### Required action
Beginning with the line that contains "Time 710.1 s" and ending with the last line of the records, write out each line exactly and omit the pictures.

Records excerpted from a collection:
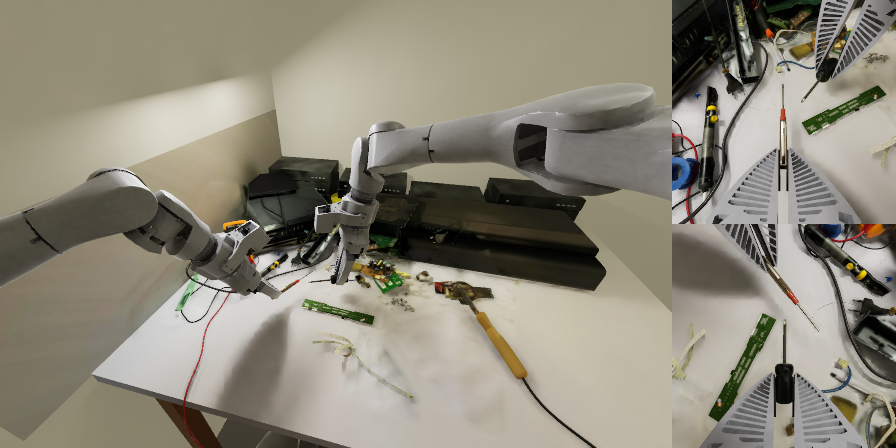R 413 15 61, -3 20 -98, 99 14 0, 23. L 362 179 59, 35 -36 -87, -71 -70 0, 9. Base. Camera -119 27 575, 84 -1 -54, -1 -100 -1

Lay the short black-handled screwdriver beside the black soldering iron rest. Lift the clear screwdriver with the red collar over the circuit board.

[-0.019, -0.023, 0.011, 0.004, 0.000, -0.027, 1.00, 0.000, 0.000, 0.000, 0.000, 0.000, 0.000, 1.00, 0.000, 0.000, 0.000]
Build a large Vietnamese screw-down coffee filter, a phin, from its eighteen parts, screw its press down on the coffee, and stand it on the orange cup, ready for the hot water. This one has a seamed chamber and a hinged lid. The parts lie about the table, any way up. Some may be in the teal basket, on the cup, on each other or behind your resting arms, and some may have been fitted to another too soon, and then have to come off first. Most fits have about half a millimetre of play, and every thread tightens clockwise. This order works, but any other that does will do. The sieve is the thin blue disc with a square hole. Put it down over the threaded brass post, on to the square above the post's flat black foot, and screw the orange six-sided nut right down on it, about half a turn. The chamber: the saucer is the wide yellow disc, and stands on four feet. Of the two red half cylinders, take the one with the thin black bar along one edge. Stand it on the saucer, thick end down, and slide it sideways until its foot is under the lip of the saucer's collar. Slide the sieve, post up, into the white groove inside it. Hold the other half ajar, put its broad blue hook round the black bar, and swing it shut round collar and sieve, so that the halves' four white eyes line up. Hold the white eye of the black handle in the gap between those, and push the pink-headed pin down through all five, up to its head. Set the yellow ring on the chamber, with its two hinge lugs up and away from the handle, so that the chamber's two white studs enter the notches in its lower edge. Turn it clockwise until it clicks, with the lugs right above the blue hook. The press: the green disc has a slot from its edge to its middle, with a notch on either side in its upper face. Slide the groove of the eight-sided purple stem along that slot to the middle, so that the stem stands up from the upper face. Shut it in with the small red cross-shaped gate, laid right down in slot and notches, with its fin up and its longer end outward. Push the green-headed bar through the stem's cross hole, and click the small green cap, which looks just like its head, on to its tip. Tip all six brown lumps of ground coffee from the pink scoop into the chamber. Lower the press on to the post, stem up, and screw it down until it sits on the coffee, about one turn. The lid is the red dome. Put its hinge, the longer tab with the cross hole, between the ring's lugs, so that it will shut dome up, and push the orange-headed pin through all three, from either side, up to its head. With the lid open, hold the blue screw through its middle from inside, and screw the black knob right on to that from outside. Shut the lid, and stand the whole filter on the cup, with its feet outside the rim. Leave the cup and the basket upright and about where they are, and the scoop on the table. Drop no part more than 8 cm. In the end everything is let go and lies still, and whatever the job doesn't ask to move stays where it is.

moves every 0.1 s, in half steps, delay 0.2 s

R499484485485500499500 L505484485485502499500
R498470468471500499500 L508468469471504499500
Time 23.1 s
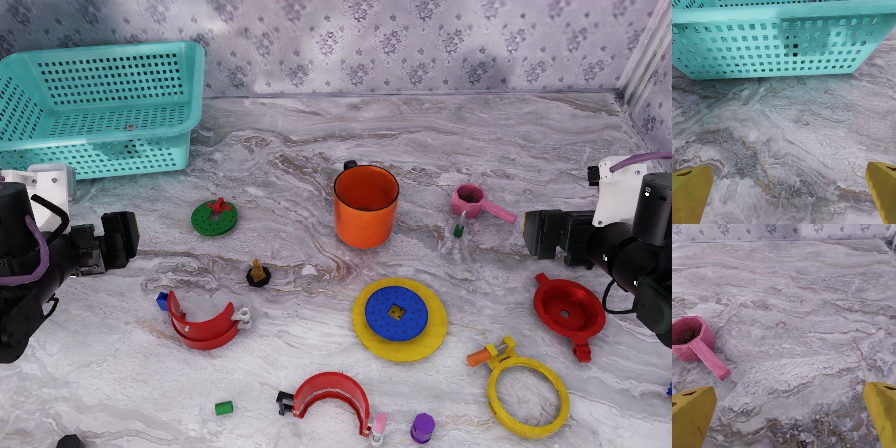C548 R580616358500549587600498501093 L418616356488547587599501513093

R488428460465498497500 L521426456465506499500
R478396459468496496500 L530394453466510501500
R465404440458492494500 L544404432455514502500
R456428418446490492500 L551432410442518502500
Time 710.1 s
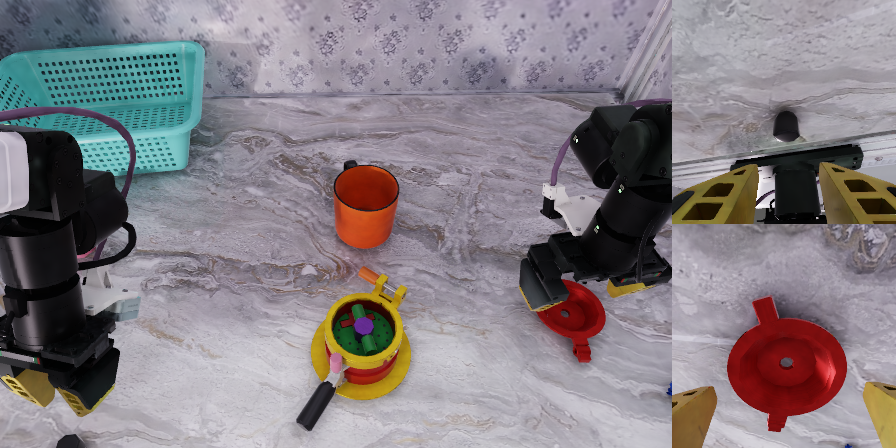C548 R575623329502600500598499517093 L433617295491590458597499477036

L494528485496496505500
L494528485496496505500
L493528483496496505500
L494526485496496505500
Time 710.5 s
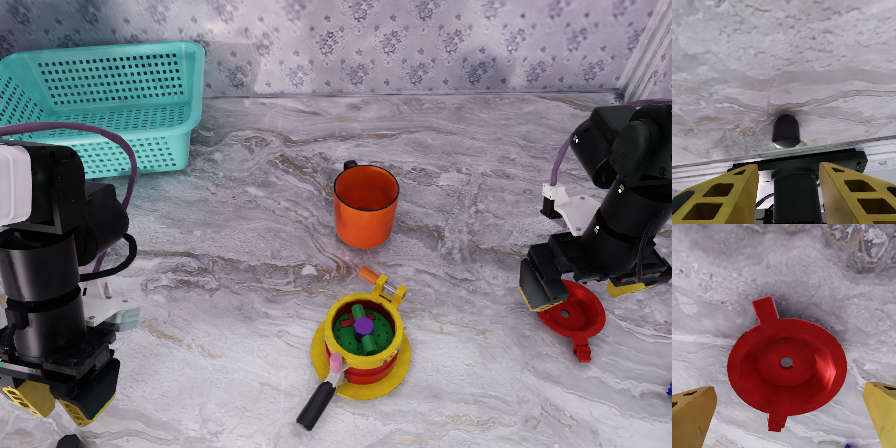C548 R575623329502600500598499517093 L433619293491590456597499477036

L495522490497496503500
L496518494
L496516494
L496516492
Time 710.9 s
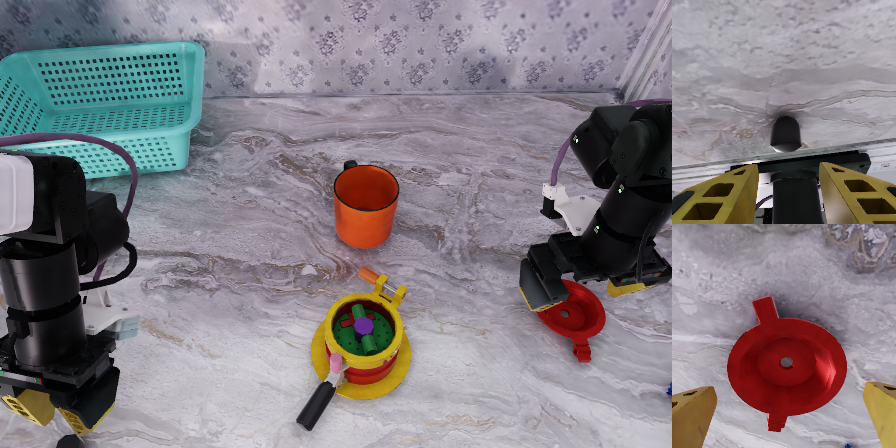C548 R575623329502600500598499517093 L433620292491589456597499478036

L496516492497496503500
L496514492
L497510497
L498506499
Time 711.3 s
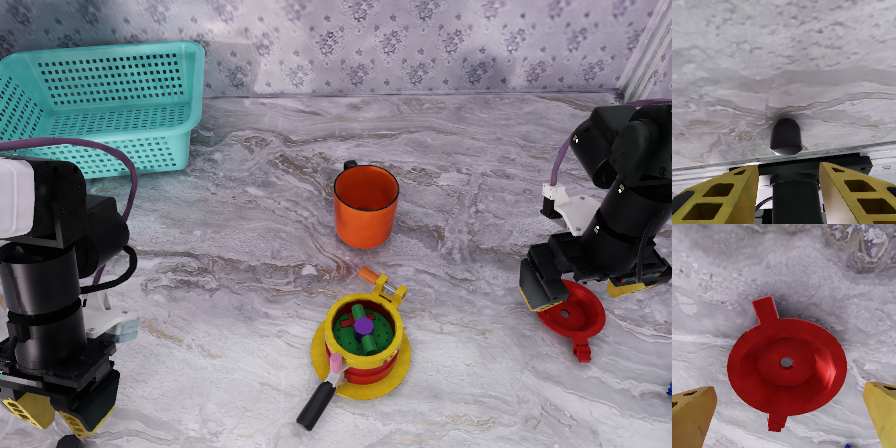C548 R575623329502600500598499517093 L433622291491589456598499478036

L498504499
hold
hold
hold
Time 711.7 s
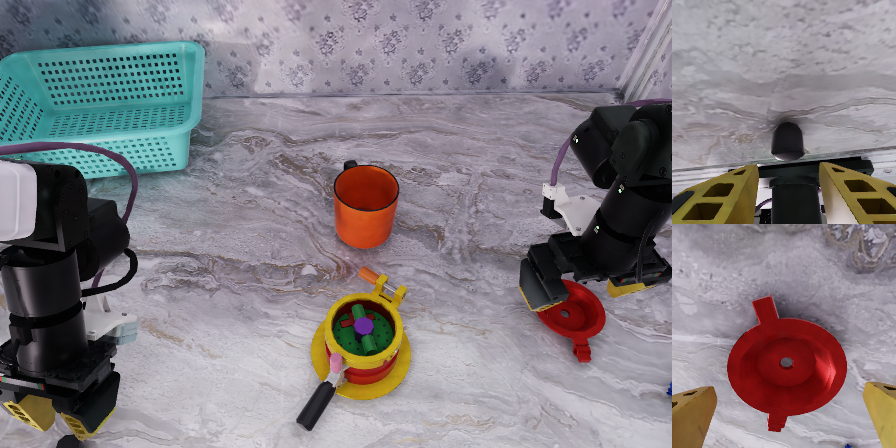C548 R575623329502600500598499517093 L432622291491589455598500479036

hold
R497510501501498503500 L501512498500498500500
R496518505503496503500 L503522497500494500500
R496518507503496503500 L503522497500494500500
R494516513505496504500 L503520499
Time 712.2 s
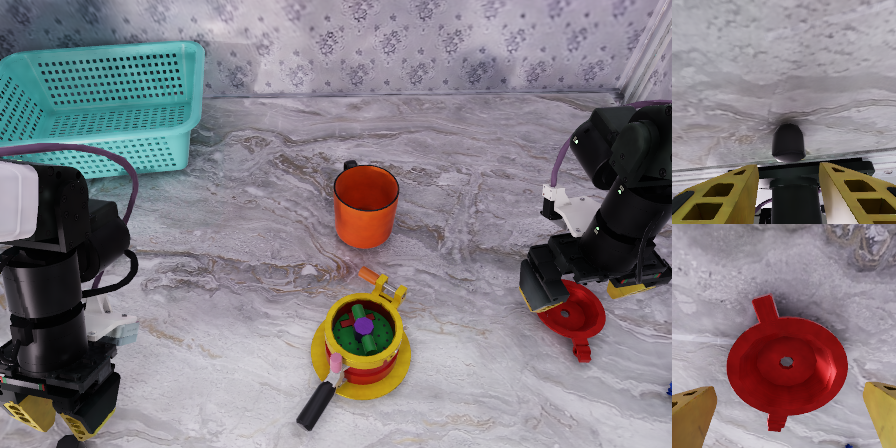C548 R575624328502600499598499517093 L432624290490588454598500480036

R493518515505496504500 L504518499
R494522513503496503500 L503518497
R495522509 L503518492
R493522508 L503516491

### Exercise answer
Time 710.1 s
C548 R575623329502600500598499517093 L433617295491590458597499477036

L494528485496496505500
L494528485496496505500
L493528483496496505500
L494526485496496505500
Time 710.5 s
C548 R575623329502600500598499517093 L433619293491590456597499477036

L495522490497496503500
L496518494
L496516494
L496516492
Time 710.9 s
C548 R575623329502600500598499517093 L433620292491589456597499478036

L496516492497496503500
L496514492
L497510497
L498506499
Time 711.3 s
C548 R575623329502600500598499517093 L433622291491589456598499478036

L498504499
hold
hold
hold
Time 711.7 s
C548 R575623329502600500598499517093 L432622291491589455598500479036

hold
R497510501501498503500 L501512498500498500500
R496518505503496503500 L503522497500494500500
R496518507503496503500 L503522497500494500500
R494516513505496504500 L503520499
Time 712.2 s
C548 R575624328502600499598499517093 L432624290490588454598500480036

R493518515505496504500 L504518499
R494522513503496503500 L503518497
R495522509 L503518492
R493522508 L503516491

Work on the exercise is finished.